NEM — Unlike most other cryptocurrencies that utilize a Proof of Work algorithm, it uses Proof of Importance, which requires users to already possess certain amounts of coins in order to be able to get new ones. It encourages users to spend their funds and tracks the transactions to determine how important a particular user is to the overall NEM network.
Litecoin — A cryptocurrency that was created with an intention to be the ‘digital silver’ compared to Bitcoin’s ‘digital gold.’ It is also a fork of Bitcoin, but unlike its predecessor, it can generate blocks four times faster and have four times the maximum number of coins at 84 mln.
IOTA — This cryptocurrency’s breakthrough ledger technology is called ‘Tangle’ and it requires the sender in a transaction to do a Proof of Work that approves two transactions. Thus, IOTA has removed dedicated miners from the process.
NEO — It’s a smart contract network that allows for all kinds of financial contracts and third-party distributed apps to be developed on top of it. It has many of the same goals as Ethereum, but it’s developed in China, which can potentially give it some advantages due to improved relationship with Chinese regulators and local businesses.
Dash — It’s a two-tier network. The first tier is miners that secure the network and record transactions, while the second one consists of ‘masternodes’ that relay transactions and enable InstantSend and PrivateSend type of transaction. The former is significantly faster than Bitcoin, whereas the latter is completely anonymous.
Qtum — It’s a merger of Bitcoin’s and Ethereum’s technologies targeting business applications. The network boasts Bitcoin’s reliability, while allowing for the use of smart contracts and distributed applications, much how it works within the Ethereum network.
Monero — A cryptocurrency with private transactions capabilities and one of the most active communities, which is due to its open and privacy-focused ideals.
Ethereum Classic — An original version of Ethereum. The split happened after a decentralized autonomous organization built on top of the original Ethereum was hacked.
How to store Cryptocurrencies
Unlike most traditional currencies, cryptocurrencies are digital, which entails a completely different approach, particularly when it comes to storing it. Technically, you don’t store your units of cryptocurrency; instead it’s the private key that you use to sign for transactions that need to be securely stored.
There are several different types of cryptocurrency wallets that cater for different needs. If your priority is privacy, you might want to opt for a paper or a hardware wallet.
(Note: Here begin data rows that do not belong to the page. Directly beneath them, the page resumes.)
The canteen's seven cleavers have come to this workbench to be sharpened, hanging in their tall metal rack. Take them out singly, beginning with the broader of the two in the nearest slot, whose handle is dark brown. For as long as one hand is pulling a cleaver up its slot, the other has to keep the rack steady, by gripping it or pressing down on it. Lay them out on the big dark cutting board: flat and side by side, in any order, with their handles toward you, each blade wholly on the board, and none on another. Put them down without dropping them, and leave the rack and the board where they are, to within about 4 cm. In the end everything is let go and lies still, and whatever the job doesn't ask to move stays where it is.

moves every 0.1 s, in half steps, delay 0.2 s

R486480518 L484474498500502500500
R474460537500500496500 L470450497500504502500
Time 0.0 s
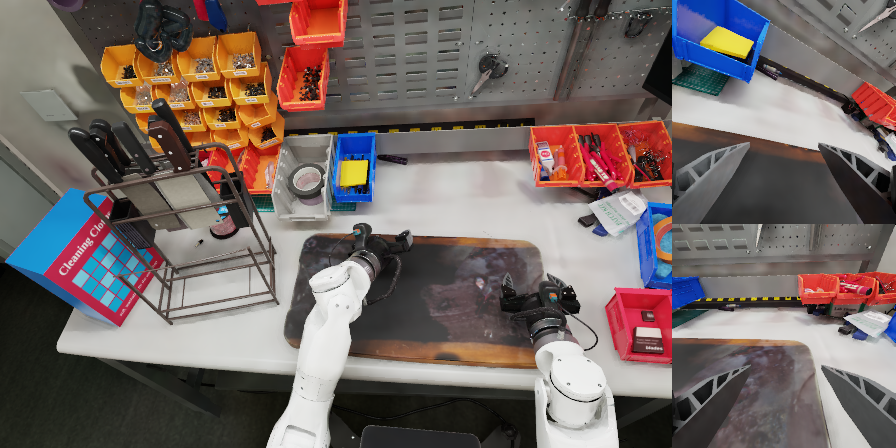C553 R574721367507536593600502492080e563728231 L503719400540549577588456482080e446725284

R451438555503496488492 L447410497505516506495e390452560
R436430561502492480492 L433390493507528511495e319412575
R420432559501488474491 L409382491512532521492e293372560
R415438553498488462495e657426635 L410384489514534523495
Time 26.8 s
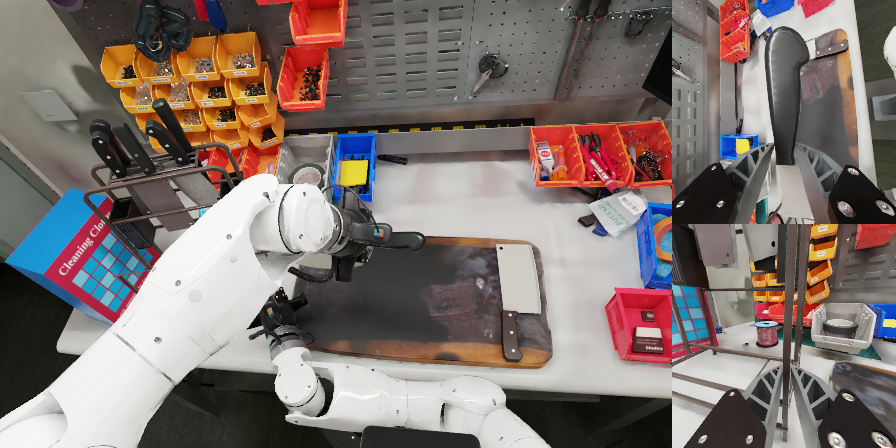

Those are the most secure ways of storing your crypto funds. There are also ‘cold’ (offline) wallets that are stored on your hard drive and online wallets, which can either be affiliated with exchanges or with independent platforms.
How to buy Cryptocurrencies
There are a lot of different options when it comes to buying Bitcoins. For example, there are currently almost 1,800 Bitcoin ATMs in 58 countries. Moreover, you can buy BTC using gift cards, cryptocurrency exchanges, investment trusts and you can even trade face-to-face.
When it comes to other, less popular cryptocurrencies, the buying options aren’t as diverse. However, there are still numerous exchanges where you can acquire various crypto-coins for flat currencies or Bitcoins. Face-to-face trading is also a popular way of acquiring coins. Buying options depend on particular cryptocurrencies, their popularity as well as your location.